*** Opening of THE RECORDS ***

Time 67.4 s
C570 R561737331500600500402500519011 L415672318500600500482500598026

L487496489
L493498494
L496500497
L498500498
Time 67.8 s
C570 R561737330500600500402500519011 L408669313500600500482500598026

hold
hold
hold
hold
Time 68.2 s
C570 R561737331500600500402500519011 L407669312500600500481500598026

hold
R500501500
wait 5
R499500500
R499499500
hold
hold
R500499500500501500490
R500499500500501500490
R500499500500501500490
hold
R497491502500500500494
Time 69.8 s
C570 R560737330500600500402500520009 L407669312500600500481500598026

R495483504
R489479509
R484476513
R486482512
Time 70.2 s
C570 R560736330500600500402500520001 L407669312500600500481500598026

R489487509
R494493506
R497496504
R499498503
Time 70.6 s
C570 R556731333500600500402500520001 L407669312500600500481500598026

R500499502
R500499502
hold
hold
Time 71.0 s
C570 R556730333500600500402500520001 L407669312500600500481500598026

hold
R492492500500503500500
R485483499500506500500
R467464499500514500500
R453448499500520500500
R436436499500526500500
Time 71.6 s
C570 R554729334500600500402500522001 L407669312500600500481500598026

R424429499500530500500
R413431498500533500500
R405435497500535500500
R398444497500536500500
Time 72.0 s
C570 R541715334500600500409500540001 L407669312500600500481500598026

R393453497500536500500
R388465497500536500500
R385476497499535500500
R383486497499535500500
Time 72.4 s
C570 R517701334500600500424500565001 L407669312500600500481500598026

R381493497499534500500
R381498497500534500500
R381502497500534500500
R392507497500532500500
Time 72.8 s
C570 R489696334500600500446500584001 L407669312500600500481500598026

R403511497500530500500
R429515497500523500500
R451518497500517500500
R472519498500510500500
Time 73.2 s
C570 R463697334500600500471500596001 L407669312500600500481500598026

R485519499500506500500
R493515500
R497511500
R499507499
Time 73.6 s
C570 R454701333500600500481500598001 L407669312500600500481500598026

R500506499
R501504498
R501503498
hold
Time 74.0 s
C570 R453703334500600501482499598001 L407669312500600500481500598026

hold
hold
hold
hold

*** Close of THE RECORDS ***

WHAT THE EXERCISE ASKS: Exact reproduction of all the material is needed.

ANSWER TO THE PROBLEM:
Time 67.4 s
C570 R561737331500600500402500519011 L415672318500600500482500598026

L487496489
L493498494
L496500497
L498500498
Time 67.8 s
C570 R561737330500600500402500519011 L408669313500600500482500598026

hold
hold
hold
hold
Time 68.2 s
C570 R561737331500600500402500519011 L407669312500600500481500598026

hold
R500501500
wait 5
R499500500
R499499500
hold
hold
R500499500500501500490
R500499500500501500490
R500499500500501500490
hold
R497491502500500500494
Time 69.8 s
C570 R560737330500600500402500520009 L407669312500600500481500598026

R495483504
R489479509
R484476513
R486482512
Time 70.2 s
C570 R560736330500600500402500520001 L407669312500600500481500598026

R489487509
R494493506
R497496504
R499498503
Time 70.6 s
C570 R556731333500600500402500520001 L407669312500600500481500598026

R500499502
R500499502
hold
hold
Time 71.0 s
C570 R556730333500600500402500520001 L407669312500600500481500598026

hold
R492492500500503500500
R485483499500506500500
R467464499500514500500
R453448499500520500500
R436436499500526500500
Time 71.6 s
C570 R554729334500600500402500522001 L407669312500600500481500598026

R424429499500530500500
R413431498500533500500
R405435497500535500500
R398444497500536500500
Time 72.0 s
C570 R541715334500600500409500540001 L407669312500600500481500598026

R393453497500536500500
R388465497500536500500
R385476497499535500500
R383486497499535500500
Time 72.4 s
C570 R517701334500600500424500565001 L407669312500600500481500598026

R381493497499534500500
R381498497500534500500
R381502497500534500500
R392507497500532500500
Time 72.8 s
C570 R489696334500600500446500584001 L407669312500600500481500598026

R403511497500530500500
R429515497500523500500
R451518497500517500500
R472519498500510500500
Time 73.2 s
C570 R463697334500600500471500596001 L407669312500600500481500598026

R485519499500506500500
R493515500
R497511500
R499507499
Time 73.6 s
C570 R454701333500600500481500598001 L407669312500600500481500598026

R500506499
R501504498
R501503498
hold
Time 74.0 s
C570 R453703334500600501482499598001 L407669312500600500481500598026

hold
hold
hold
hold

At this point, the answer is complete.